On-line version ISSN 1806-9290

R. Bras. Zootec. vol.40 no.12 Viçosa Dec. 2011

http://dx.doi.org/10.1590/S1516-35982011001200035 

RUMINANTES

 

Rendimento dos componentes não-carcaça de cordeiros alimentados com silagem de milho ou cana-de-açúcar e dois níveis de concentrado1

 

Non-carcass components yield of lambs fed corn silage or sugar cane under two levels of concentrate

 

 

Greicy Mitzi Bezerra MorenoI; Américo Garcia da Silva SobrinhoI; André Gustavo LeãoII; Henrique Leal PerezI; Cintia Maria Battiston LoureiroI; Gener Tadeu PereiraI

IFaculdade de Ciências Agrárias e Veterinárias - FCAV/Unesp, Jaboticabal, SP
IIUniversidade Federal da Bahia, Salvador, BA

 

 


RESUMO

Objetivou-se avaliar o rendimento dos componentes não-carcaça de cordeiros terminados em confinamento recebendo dietas formuladas com silagem de milho ou cana-de-açúcar e dois níveis de concentrado. Utilizaram-se 32 cordeiros Ile de France, não-castrados, alimentados com silagem de milho ou cana-de-açúcar em duas relações volumoso:concentrado, 60:40 ou 40:60. Os cordeiros foram mantidos em confinamento até atingirem 32 kg de peso corporal (PCA), quando foram abatidos. Após a sangria, todos os constituintes não-carcaça (sangue, pele, cabeça, patas, rúmen, retículo, omaso, abomaso, intestino delgado, intestino grosso, baço, fígado, coração, pulmão com traqueia, pâncreas, rins com gordura perirrenal, gorduras omental e mesentérica) foram separados e pesados, calculando-se suas porcentagens em relação ao PCA. O conteúdo do trato gastrintestinal (TGI) foi maior nos cordeiros alimentados com cana-de-açúcar (15,17%) e 60% de volumoso (14,55%); enquanto as gorduras omental e perirrenal foram maiores nos cordeiros que receberam silagem de milho, 0,53 e 0,63%, respectivamente.
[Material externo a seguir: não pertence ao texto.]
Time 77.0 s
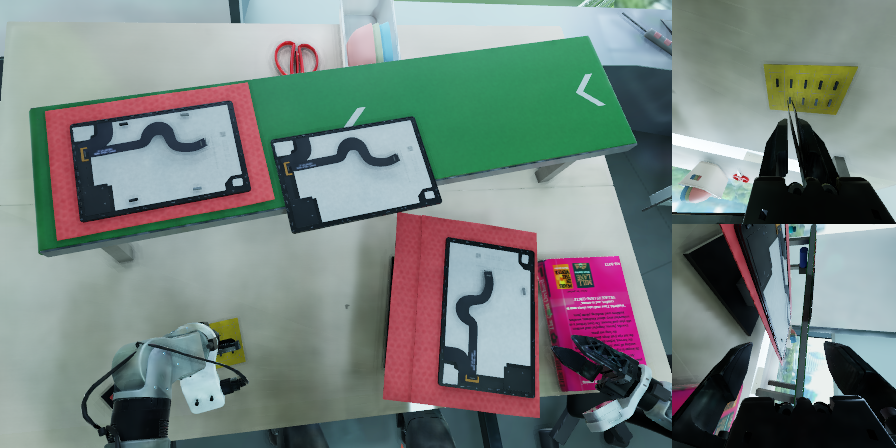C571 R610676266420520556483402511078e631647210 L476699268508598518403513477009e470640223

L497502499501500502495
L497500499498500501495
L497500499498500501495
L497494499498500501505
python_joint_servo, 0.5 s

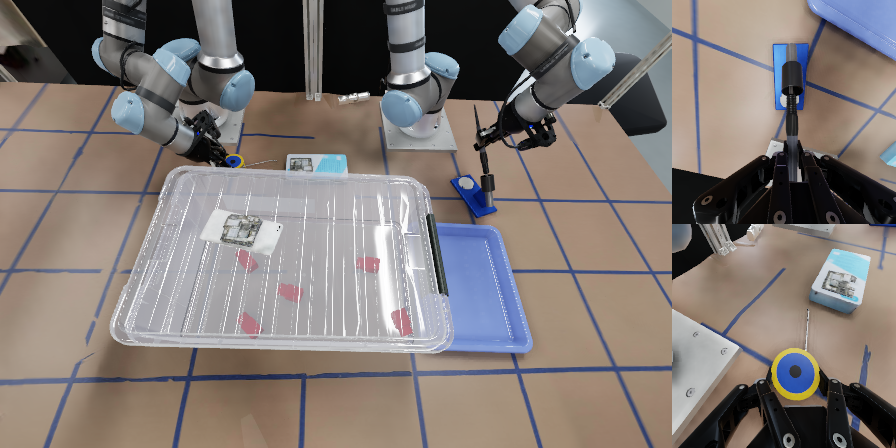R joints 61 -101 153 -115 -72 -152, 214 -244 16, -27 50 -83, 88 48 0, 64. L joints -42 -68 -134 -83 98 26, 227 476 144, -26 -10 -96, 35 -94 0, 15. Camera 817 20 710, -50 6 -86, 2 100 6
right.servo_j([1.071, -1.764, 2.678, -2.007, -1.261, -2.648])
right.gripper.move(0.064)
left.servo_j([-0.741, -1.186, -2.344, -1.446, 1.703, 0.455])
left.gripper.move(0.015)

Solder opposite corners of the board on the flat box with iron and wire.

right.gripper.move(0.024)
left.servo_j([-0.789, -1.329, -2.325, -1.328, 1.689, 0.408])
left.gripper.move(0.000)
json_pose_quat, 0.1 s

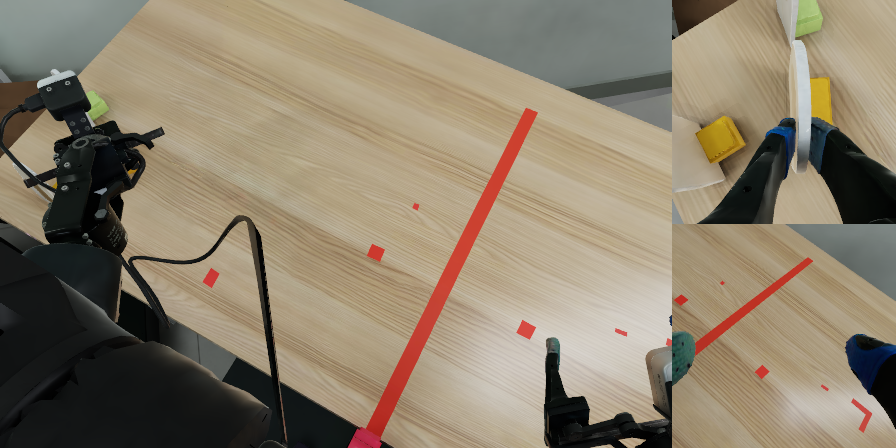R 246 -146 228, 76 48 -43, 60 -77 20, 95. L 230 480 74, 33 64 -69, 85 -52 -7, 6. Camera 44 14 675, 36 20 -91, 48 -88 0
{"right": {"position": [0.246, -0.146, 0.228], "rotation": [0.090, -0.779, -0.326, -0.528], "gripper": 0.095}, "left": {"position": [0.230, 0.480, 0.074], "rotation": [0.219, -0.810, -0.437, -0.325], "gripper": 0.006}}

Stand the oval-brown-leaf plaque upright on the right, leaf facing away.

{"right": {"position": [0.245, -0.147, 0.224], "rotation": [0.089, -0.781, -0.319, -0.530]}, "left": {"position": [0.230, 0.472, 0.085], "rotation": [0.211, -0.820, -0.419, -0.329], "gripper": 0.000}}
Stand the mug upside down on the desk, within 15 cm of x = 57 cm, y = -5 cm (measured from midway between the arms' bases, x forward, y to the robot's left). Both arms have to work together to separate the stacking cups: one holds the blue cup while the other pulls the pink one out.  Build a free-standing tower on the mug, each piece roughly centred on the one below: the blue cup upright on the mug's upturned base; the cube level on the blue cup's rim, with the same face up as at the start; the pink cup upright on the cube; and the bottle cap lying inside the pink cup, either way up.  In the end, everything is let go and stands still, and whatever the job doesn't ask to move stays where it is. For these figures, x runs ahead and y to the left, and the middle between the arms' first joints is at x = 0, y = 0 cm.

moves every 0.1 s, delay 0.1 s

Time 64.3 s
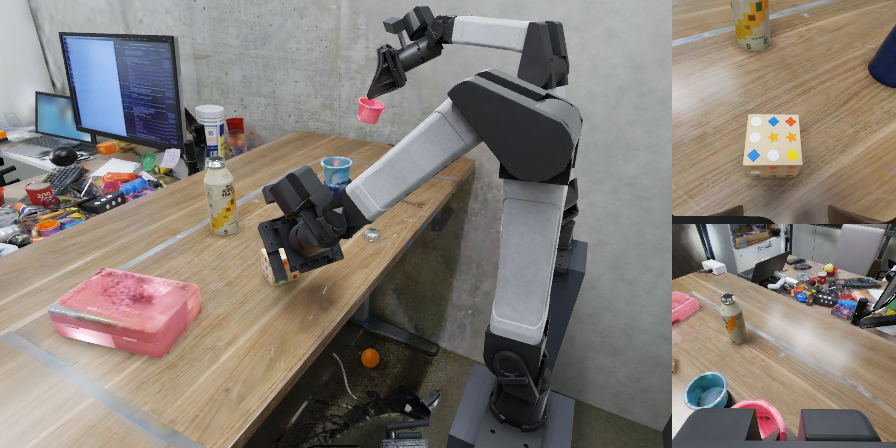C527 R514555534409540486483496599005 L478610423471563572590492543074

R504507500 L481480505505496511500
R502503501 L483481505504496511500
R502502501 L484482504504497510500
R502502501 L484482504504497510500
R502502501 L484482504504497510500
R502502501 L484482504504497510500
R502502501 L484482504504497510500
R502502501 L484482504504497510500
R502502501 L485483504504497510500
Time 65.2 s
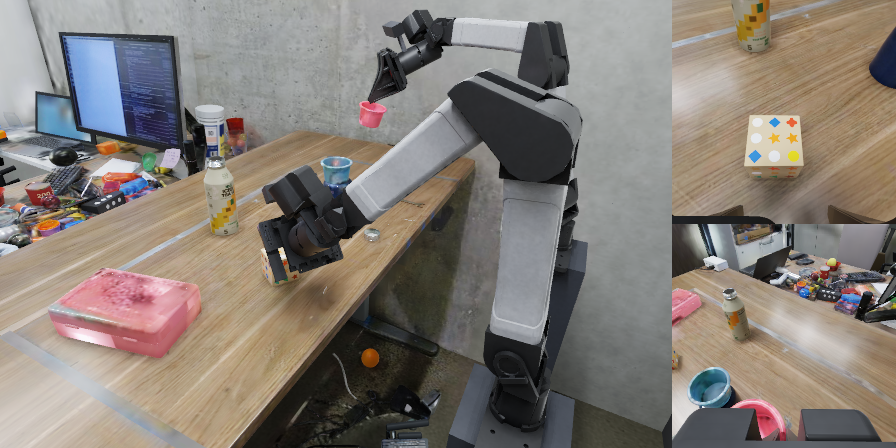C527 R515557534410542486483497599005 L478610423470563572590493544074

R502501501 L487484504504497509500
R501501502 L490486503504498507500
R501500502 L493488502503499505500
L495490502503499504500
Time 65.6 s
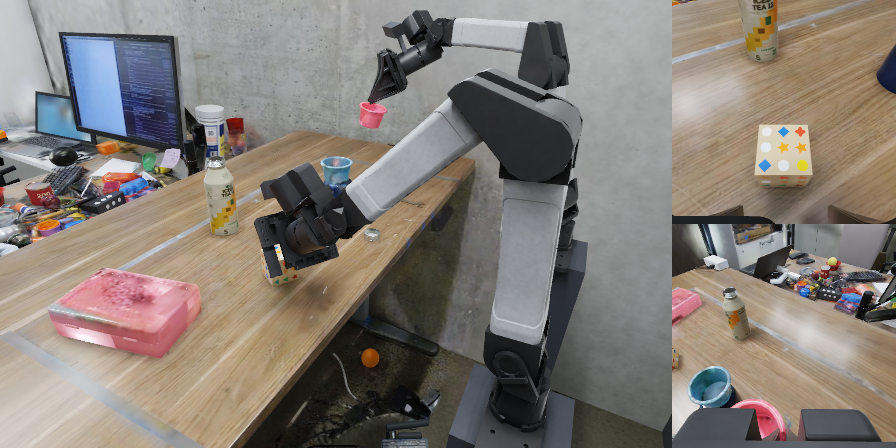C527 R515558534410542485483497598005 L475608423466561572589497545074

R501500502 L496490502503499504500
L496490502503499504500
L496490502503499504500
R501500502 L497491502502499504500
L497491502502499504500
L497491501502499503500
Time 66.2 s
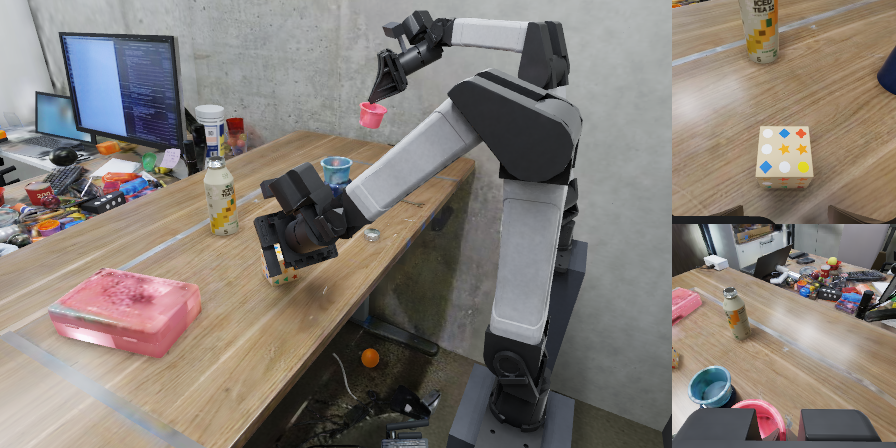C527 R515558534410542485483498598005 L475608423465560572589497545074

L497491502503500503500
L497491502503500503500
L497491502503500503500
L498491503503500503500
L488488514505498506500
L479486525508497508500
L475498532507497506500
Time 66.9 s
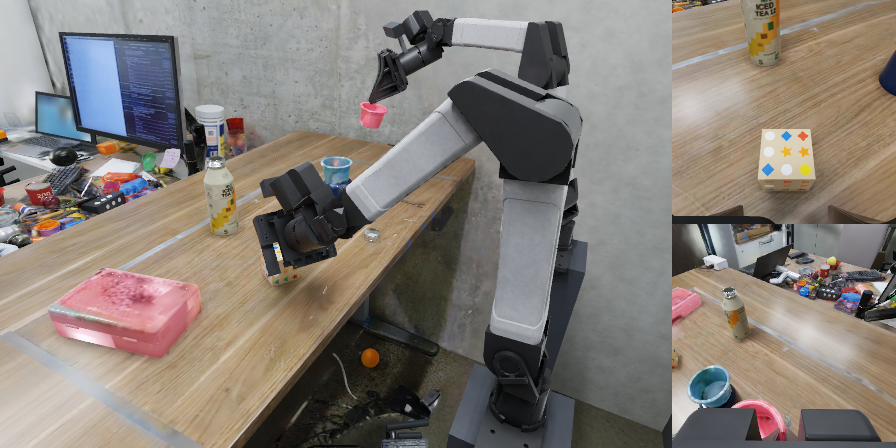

A relação volumoso:concentrado e o tipo de volumoso afetaram as proporções de rúmen, omaso e intestino delgado em relação ao peso total do trato gastrintestinal. A relação volumoso:concentrado e o tipo de volumoso influenciam o conteúdo do trato gastrintestinal de cordeiros, afetando indiretamente os rendimentos de carcaça. O tipo de alimentação tem maior influência sobre as proporções dos órgãos responsáveis pela digestão e absorção de nutrientes. Os fatores que influenciam os componentes não-carcaça de cordeiros são variados e contraditórios, o que torna necessária a realização de mais pesquisas para incentivar sua utilização e, consequentemente, agregar valor aos sistemas de produção de carne ovina.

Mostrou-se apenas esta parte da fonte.